Der folgenden ist also also Vers 23 wie bei z.B. Sukadev, Swami Vishnu-Devananda, Iyengar, Swami Jnaneshwara und Swami Vivekananda, deren Auflistung der Verse ich hier folge. Bei Chapple, Wikibooks, Steiner & Sriram ist dies der 22. Vers. Hier geht die Auflistung dann wie bei ersteren weiter, leider lässt sich also ab dieser Stelle eine Verwirrung mit den Versen kaum vermeiden…
Vers 3.23, Patanjali Yoga Sutra
3.23 सोपक्रमं निरुपक्रमं च कर्म तत्संयमातपरान्तज्ञानम् अरिष्टेभ्यो वा
sopa-kramaṁ nirupa-kramaṁ ca karma tatsaṁyamāt-aparāntajñānam ariṣṭebhyo vā
sopakramaṁ = wozu man etwas tut, nachvollziehbar, unterstützt, vorhersehbar
nirupakramaṁ = nicht auf dem Ablauf basierend, anfangslos, unvorhersehbar, nicht nachvollziehbar
ca = auch, und
karma = Tat, Handlung, Ursache oder Wirkung einer Handlung
tat = dies, der die das
saṁyamāt = Fesselung, durch Versenkung auf, Zusammenbinden
aparānta = “an der westlichen Grenze”, Tod, Ende
jñāna = Wissen, Erkenntnis
ariṣṭa = vollkommen, sicher, unversehrt
ibhya = sein
vā = oder
“Durch Ausrichtung auf Ursache- und Wirkungsbeziehungen entsteht Wissen über das Schicksal.”
oder
“Wirkungen der Handlungen kommen direkt oder verzögert, durch Samyama auf diese wird Kenntnis über das Schiksal erreicht.”
Wenn wir uns genau auf die Verbindung zwischen Ursache und Wirkung ausrichten, können wir die Wirkweise des Schicksals genauer verstehen.

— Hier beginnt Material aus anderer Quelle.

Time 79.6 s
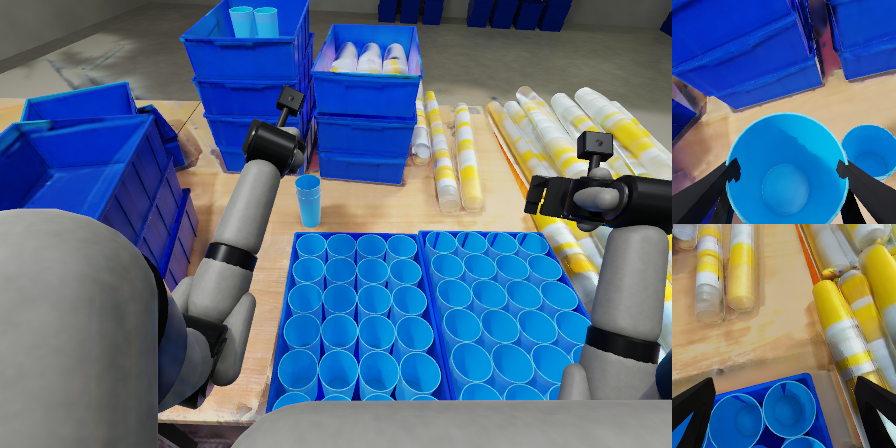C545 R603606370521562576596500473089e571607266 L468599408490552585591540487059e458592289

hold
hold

Also wenn wir Samyama auf die Kausalketten hinter unserem Erleben ausrichten, können wir erahnen wie es weitergeht, es ergibt sich also aus dem bisherigen Verlauf der Dinge eine Einsicht in die Ereignisse in der Zukunft. So hat beispielsweise Swami Sivananda seinen Todestag lange vorher rot im Kalender angestrichen, er konnte sicherlich damit umgehen, aber tatsächlich ist diese Praxis nicht für jeden geeignet.
- Don`t try this at home!
Soweit meine Kommentare zu den Versen 21-23 des 3. Kapitels im Yoga Sutra des Patanjali.